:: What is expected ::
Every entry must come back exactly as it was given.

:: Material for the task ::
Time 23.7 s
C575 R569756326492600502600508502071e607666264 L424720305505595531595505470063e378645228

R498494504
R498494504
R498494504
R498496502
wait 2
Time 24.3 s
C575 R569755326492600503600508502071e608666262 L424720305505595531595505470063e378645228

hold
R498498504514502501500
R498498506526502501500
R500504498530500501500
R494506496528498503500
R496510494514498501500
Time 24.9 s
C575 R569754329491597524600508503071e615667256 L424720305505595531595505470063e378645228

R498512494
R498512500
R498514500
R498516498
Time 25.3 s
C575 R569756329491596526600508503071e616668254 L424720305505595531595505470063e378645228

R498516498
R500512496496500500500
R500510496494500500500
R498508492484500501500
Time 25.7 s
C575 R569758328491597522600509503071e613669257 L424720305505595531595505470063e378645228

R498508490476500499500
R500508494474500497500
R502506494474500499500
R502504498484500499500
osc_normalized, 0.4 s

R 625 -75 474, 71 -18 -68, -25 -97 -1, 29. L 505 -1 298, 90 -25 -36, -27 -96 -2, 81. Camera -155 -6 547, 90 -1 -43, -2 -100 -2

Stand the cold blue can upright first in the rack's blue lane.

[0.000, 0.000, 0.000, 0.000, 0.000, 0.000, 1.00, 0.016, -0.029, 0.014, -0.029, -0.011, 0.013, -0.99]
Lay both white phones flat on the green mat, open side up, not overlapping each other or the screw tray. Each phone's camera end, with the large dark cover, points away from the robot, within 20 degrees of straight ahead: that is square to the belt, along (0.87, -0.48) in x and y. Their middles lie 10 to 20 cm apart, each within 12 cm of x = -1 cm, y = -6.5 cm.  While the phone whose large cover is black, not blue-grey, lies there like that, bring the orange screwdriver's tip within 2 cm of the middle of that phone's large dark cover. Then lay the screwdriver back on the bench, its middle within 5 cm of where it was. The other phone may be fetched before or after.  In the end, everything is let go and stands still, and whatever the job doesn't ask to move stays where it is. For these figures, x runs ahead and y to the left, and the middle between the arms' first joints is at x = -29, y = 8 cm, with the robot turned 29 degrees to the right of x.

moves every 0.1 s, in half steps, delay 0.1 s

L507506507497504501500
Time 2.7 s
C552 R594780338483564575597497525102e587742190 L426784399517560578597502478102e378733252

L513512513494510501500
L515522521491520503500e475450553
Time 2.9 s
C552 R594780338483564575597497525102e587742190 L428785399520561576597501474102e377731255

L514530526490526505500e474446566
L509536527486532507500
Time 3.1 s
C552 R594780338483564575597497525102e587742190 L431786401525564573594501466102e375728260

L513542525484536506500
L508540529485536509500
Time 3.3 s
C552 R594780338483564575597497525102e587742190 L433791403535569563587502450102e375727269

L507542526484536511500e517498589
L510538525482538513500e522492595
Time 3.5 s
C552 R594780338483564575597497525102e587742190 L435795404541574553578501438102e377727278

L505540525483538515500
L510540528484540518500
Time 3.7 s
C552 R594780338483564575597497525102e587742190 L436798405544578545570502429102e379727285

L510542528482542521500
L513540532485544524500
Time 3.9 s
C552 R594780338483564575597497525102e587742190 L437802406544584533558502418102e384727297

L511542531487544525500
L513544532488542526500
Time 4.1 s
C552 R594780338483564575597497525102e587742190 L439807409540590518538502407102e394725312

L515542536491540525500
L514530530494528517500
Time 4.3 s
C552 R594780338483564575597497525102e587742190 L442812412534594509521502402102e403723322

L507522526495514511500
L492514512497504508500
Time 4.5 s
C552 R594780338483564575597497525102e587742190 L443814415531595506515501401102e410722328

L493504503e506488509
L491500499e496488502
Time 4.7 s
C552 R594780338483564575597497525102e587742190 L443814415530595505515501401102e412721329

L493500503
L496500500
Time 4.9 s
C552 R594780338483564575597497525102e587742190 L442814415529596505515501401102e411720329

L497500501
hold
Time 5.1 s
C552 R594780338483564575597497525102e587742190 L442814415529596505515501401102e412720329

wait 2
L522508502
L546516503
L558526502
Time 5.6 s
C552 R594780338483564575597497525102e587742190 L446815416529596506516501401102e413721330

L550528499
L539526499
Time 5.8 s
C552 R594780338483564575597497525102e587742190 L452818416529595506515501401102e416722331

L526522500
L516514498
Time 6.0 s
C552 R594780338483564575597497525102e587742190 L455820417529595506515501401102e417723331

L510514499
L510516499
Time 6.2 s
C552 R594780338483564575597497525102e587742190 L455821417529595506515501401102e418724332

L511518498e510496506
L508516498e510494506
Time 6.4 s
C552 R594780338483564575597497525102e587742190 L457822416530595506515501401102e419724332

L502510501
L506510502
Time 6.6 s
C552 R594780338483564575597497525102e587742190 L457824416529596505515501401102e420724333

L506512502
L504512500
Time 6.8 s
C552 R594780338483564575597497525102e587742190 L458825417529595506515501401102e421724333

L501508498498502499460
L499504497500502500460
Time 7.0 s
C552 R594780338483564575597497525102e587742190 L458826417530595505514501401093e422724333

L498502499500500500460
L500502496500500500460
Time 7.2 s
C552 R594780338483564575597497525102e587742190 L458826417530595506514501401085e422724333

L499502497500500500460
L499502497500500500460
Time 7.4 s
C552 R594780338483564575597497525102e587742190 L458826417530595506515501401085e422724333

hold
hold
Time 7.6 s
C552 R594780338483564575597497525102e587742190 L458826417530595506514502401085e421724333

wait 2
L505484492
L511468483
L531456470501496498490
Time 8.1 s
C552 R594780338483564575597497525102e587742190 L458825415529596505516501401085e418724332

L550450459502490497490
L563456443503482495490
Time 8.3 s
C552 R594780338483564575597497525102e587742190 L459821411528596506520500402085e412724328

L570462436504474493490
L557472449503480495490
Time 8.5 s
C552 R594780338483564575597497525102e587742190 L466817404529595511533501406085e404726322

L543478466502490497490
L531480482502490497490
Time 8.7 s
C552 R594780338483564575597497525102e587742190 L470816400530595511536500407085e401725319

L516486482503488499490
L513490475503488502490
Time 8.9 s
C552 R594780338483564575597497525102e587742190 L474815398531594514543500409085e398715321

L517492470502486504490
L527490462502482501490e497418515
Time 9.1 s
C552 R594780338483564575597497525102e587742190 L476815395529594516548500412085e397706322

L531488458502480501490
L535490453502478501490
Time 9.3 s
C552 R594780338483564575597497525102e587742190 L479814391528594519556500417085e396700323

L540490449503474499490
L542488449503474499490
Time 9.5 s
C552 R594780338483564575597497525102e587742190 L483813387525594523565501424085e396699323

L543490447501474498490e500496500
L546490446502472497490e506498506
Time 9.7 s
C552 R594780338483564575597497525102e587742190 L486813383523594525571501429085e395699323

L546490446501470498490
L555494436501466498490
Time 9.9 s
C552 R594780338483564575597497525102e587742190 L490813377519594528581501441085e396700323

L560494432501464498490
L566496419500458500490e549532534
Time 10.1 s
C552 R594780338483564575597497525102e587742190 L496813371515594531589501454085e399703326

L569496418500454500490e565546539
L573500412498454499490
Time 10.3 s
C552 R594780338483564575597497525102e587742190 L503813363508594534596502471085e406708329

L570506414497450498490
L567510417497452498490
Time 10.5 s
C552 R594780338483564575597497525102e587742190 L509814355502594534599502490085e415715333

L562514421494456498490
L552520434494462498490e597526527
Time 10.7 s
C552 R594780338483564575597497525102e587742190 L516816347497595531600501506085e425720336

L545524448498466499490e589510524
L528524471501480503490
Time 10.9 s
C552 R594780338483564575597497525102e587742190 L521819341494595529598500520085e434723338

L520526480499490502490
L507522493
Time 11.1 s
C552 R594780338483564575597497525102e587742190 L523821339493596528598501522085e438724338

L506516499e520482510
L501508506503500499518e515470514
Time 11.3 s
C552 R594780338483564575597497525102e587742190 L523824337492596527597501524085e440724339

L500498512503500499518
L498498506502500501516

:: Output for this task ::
Time 23.7 s
C575 R569756326492600502600508502071e607666264 L424720305505595531595505470063e378645228

R498494504
R498494504
R498494504
R498496502
wait 2
Time 24.3 s
C575 R569755326492600503600508502071e608666262 L424720305505595531595505470063e378645228

hold
R498498504514502501500
R498498506526502501500
R500504498530500501500
R494506496528498503500
R496510494514498501500
Time 24.9 s
C575 R569754329491597524600508503071e615667256 L424720305505595531595505470063e378645228

R498512494
R498512500
R498514500
R498516498
Time 25.3 s
C575 R569756329491596526600508503071e616668254 L424720305505595531595505470063e378645228

R498516498
R500512496496500500500
R500510496494500500500
R498508492484500501500
Time 25.7 s
C575 R569758328491597522600509503071e613669257 L424720305505595531595505470063e378645228

R498508490476500499500
R500508494474500497500
R502506494474500499500
R502504498484500499500
osc_normalized, 0.4 s

R 625 -75 474, 71 -18 -68, -25 -97 -1, 29. L 505 -1 298, 90 -25 -36, -27 -96 -2, 81. Camera -155 -6 547, 90 -1 -43, -2 -100 -2

Stand the cold blue can upright first in the rack's blue lane.

[0.000, 0.000, 0.000, 0.000, 0.000, 0.000, 1.00, 0.016, -0.029, 0.014, -0.029, -0.011, 0.013, -0.99]
Lay both white phones flat on the green mat, open side up, not overlapping each other or the screw tray. Each phone's camera end, with the large dark cover, points away from the robot, within 20 degrees of straight ahead: that is square to the belt, along (0.87, -0.48) in x and y. Their middles lie 10 to 20 cm apart, each within 12 cm of x = -1 cm, y = -6.5 cm.  While the phone whose large cover is black, not blue-grey, lies there like that, bring the orange screwdriver's tip within 2 cm of the middle of that phone's large dark cover. Then lay the screwdriver back on the bench, its middle within 5 cm of where it was. The other phone may be fetched before or after.  In the end, everything is let go and stands still, and whatever the job doesn't ask to move stays where it is. For these figures, x runs ahead and y to the left, and the middle between the arms' first joints is at x = -29, y = 8 cm, with the robot turned 29 degrees to the right of x.

moves every 0.1 s, in half steps, delay 0.1 s

L507506507497504501500
Time 2.7 s
C552 R594780338483564575597497525102e587742190 L426784399517560578597502478102e378733252

L513512513494510501500
L515522521491520503500e475450553
Time 2.9 s
C552 R594780338483564575597497525102e587742190 L428785399520561576597501474102e377731255

L514530526490526505500e474446566
L509536527486532507500
Time 3.1 s
C552 R594780338483564575597497525102e587742190 L431786401525564573594501466102e375728260

L513542525484536506500
L508540529485536509500
Time 3.3 s
C552 R594780338483564575597497525102e587742190 L433791403535569563587502450102e375727269

L507542526484536511500e517498589
L510538525482538513500e522492595
Time 3.5 s
C552 R594780338483564575597497525102e587742190 L435795404541574553578501438102e377727278

L505540525483538515500
L510540528484540518500
Time 3.7 s
C552 R594780338483564575597497525102e587742190 L436798405544578545570502429102e379727285

L510542528482542521500
L513540532485544524500
Time 3.9 s
C552 R594780338483564575597497525102e587742190 L437802406544584533558502418102e384727297

L511542531487544525500
L513544532488542526500
Time 4.1 s
C552 R594780338483564575597497525102e587742190 L439807409540590518538502407102e394725312

L515542536491540525500
L514530530494528517500
Time 4.3 s
C552 R594780338483564575597497525102e587742190 L442812412534594509521502402102e403723322

L507522526495514511500
L492514512497504508500
Time 4.5 s
C552 R594780338483564575597497525102e587742190 L443814415531595506515501401102e410722328

L493504503e506488509
L491500499e496488502
Time 4.7 s
C552 R594780338483564575597497525102e587742190 L443814415530595505515501401102e412721329

L493500503
L496500500
Time 4.9 s
C552 R594780338483564575597497525102e587742190 L442814415529596505515501401102e411720329

L497500501
hold
Time 5.1 s
C552 R594780338483564575597497525102e587742190 L442814415529596505515501401102e412720329

wait 2
L522508502
L546516503
L558526502
Time 5.6 s
C552 R594780338483564575597497525102e587742190 L446815416529596506516501401102e413721330

L550528499
L539526499
Time 5.8 s
C552 R594780338483564575597497525102e587742190 L452818416529595506515501401102e416722331

L526522500
L516514498
Time 6.0 s
C552 R594780338483564575597497525102e587742190 L455820417529595506515501401102e417723331

L510514499
L510516499
Time 6.2 s
C552 R594780338483564575597497525102e587742190 L455821417529595506515501401102e418724332

L511518498e510496506
L508516498e510494506
Time 6.4 s
C552 R594780338483564575597497525102e587742190 L457822416530595506515501401102e419724332

L502510501
L506510502
Time 6.6 s
C552 R594780338483564575597497525102e587742190 L457824416529596505515501401102e420724333

L506512502
L504512500
Time 6.8 s
C552 R594780338483564575597497525102e587742190 L458825417529595506515501401102e421724333

L501508498498502499460
L499504497500502500460
Time 7.0 s
C552 R594780338483564575597497525102e587742190 L458826417530595505514501401093e422724333

L498502499500500500460
L500502496500500500460
Time 7.2 s
C552 R594780338483564575597497525102e587742190 L458826417530595506514501401085e422724333

L499502497500500500460
L499502497500500500460
Time 7.4 s
C552 R594780338483564575597497525102e587742190 L458826417530595506515501401085e422724333

hold
hold
Time 7.6 s
C552 R594780338483564575597497525102e587742190 L458826417530595506514502401085e421724333

wait 2
L505484492
L511468483
L531456470501496498490
Time 8.1 s
C552 R594780338483564575597497525102e587742190 L458825415529596505516501401085e418724332

L550450459502490497490
L563456443503482495490
Time 8.3 s
C552 R594780338483564575597497525102e587742190 L459821411528596506520500402085e412724328

L570462436504474493490
L557472449503480495490
Time 8.5 s
C552 R594780338483564575597497525102e587742190 L466817404529595511533501406085e404726322

L543478466502490497490
L531480482502490497490
Time 8.7 s
C552 R594780338483564575597497525102e587742190 L470816400530595511536500407085e401725319

L516486482503488499490
L513490475503488502490
Time 8.9 s
C552 R594780338483564575597497525102e587742190 L474815398531594514543500409085e398715321

L517492470502486504490
L527490462502482501490e497418515
Time 9.1 s
C552 R594780338483564575597497525102e587742190 L476815395529594516548500412085e397706322

L531488458502480501490
L535490453502478501490
Time 9.3 s
C552 R594780338483564575597497525102e587742190 L479814391528594519556500417085e396700323

L540490449503474499490
L542488449503474499490
Time 9.5 s
C552 R594780338483564575597497525102e587742190 L483813387525594523565501424085e396699323

L543490447501474498490e500496500
L546490446502472497490e506498506
Time 9.7 s
C552 R594780338483564575597497525102e587742190 L486813383523594525571501429085e395699323

L546490446501470498490
L555494436501466498490
Time 9.9 s
C552 R594780338483564575597497525102e587742190 L490813377519594528581501441085e396700323

L560494432501464498490
L566496419500458500490e549532534
Time 10.1 s
C552 R594780338483564575597497525102e587742190 L496813371515594531589501454085e399703326

L569496418500454500490e565546539
L573500412498454499490
Time 10.3 s
C552 R594780338483564575597497525102e587742190 L503813363508594534596502471085e406708329

L570506414497450498490
L567510417497452498490
Time 10.5 s
C552 R594780338483564575597497525102e587742190 L509814355502594534599502490085e415715333

L562514421494456498490
L552520434494462498490e597526527
Time 10.7 s
C552 R594780338483564575597497525102e587742190 L516816347497595531600501506085e425720336

L545524448498466499490e589510524
L528524471501480503490
Time 10.9 s
C552 R594780338483564575597497525102e587742190 L521819341494595529598500520085e434723338

L520526480499490502490
L507522493
Time 11.1 s
C552 R594780338483564575597497525102e587742190 L523821339493596528598501522085e438724338

L506516499e520482510
L501508506503500499518e515470514
Time 11.3 s
C552 R594780338483564575597497525102e587742190 L523824337492596527597501524085e440724339

L500498512503500499518
L498498506502500501516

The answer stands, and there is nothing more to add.